– Пойдем-ка лучше в вагон... – предложил Антон.

Он, одной рукой по-прежнему прижимая женщину к себе, другой достал из кармана зажигалку и высек огонек. Неподвижный язычок пламени очень странно выглядел в кромешной тьме. Будто огонек лампадки, которую зажигают перед иконами в старых избах. У себя в деревне, у соседских бабок, видел Антон. Хотя что он мог видеть – пил ведь тогда по-черному...

Из вагона донесся шум голосов. Кто-то громко возмущался. Потом закричали женщины. Заголосил ребенок, но постепенно все стало стихать.

– А может, подождем? – уже вовсе без робости спросила она и потерлась носом и подбородком о его грудь. – Мы ж еще много не доехали...

– То-то и оно, а как твои вещи? Без хозяйки-то?

– Да есть там кому присмотреть, – простодушно созналась она, и это удивило Антона: как же это он? Разведчик называется...

– Ну и чего ты надумала? – с усмешкой спросил он, отвлекаясь от мыслей о том, что могло произойти и почему такая темнота кругом? Мелькнуло, правда, соображение, что где-то впереди, возможно, случилась авария. Починят, конечно, но подождать придется. А ему теперь, в общем-то, и разницы никакой, некуда бежать.

– Ты не бойся, Антоша, муж не застукает, нет его у меня, а вот ты мне нравишься, очень даже... Простой ты... Как я сама... Ты ведь, вижу, не торопишься, да? Вот и мне тоже спешить некуда...

– Ну а если я, например, женат? – сам не зная почему, спросил он и поднес огонек зажигалки ближе, осветив ее и свое лицо.

Глаза у Зои загадочно блеснули.

– Будет врать, Антоша, – сказала, как отмахнулась. – Ни кольца у тебя на левой руке, ни наглости в глазах, как у командировочного возле сладенького... Да и непохож ты на женатого мужика.

– Это ж почему? – Он улыбнулся.

– А потому что другой ты, искренний... И жизнь тебя, видать, крепко помяла.

Так его еще никто не определял. А она, решив, вероятно, что сказанного вполне достаточно, поехала ладонями по его телу вниз.

– А если вдруг выйдет кто? – продолжая уже напряженно улыбаться, спросил он.

– А выход, между прочим, с той стороны! – резонно возразила она, и расширенные глаза ее прямо-таки вспыхнули в свете огонька зажигалки. – Да убери ты ее! Убери скорей... – горячо зашептала она, шаря по его напряженным, будто скованным, мышцам живота и тщетно пытаясь ухватиться за них. – Ну ты силен! – прошептала с восторгом.
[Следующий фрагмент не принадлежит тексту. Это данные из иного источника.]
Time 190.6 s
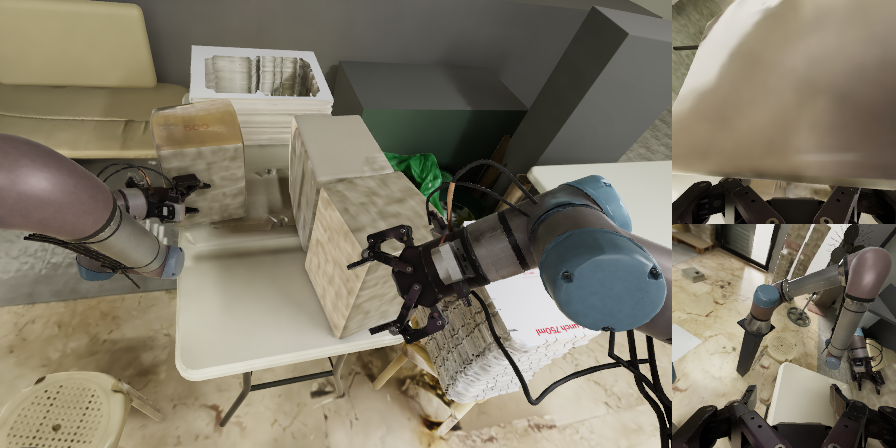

Это ж надо! И когда успела под рубашку забраться?! Даже под майку!

– А ты – хулига-анка! – Кажется, и он начинал терять самообладание. – Ох и рисковая девочка...

– Уж какая есть... – с придыханием, быстро ответила она, торопливо нащупывая «молнию» на его брюках...

Антона охватило таким неодолимым желанием, что он, уже не отдавая отчета в своих действиях, сунул зажигалку в карман, а затем сграбастал обеими руками ее волосы, запрокинул ей голову и жадно впился в губы совершенно сумасшедшим поцелуем – Зоя глухо охнула, обхватила руками его шею, безвольно повиснув на нем. Его пальцы ринулись вниз, под резинку ее спортивного костюма, и рывком сдернули и шаровары, и все, что под ними было. Женщина резко крутнулась в его руках, изогнулась. Он рывком оторвал ее от пола, после чего их соединение, больше похожее на короткую и яростную борьбу, стало таким мучительно-сладким, тягучим и таким громким, что их же собственные уши спас совсем уже пронзительный визг тормозных колодок, а также грохот и лязг вагонных буферов останавливающегося наконец поезда...

Достаточно долгое время, просто в силу своего характера, Антон Плетнев вынужден был, так уж получилось, обходиться без женщины. Но, оставаясь вполне полноценным мужчиной, правда, старательно «успокоенным добрыми докторами» в психиатрической больнице, влечения к женскому полу не потерял. Дальнейшие события, уже на воле, складывались тоже не в его пользу, так что говорить о каких-то любовных связях, пусть даже ради элементарного сохранения психического и физического здоровья, не приходилось. Он бы, наверное, и теперь не решился воспользоваться минутной, как он думал, слабостью женщины по причине чрезвычайных обстоятельств, в которых оказались оба. Однако нахлынуло некое помутнение, да и Зоя проявила такую поразившую его активность, что все собственные запреты Антона рухнули куда-то, обнажив лишь жаркую жажду обладания этой ставшей вдруг почти родной ему женщиной.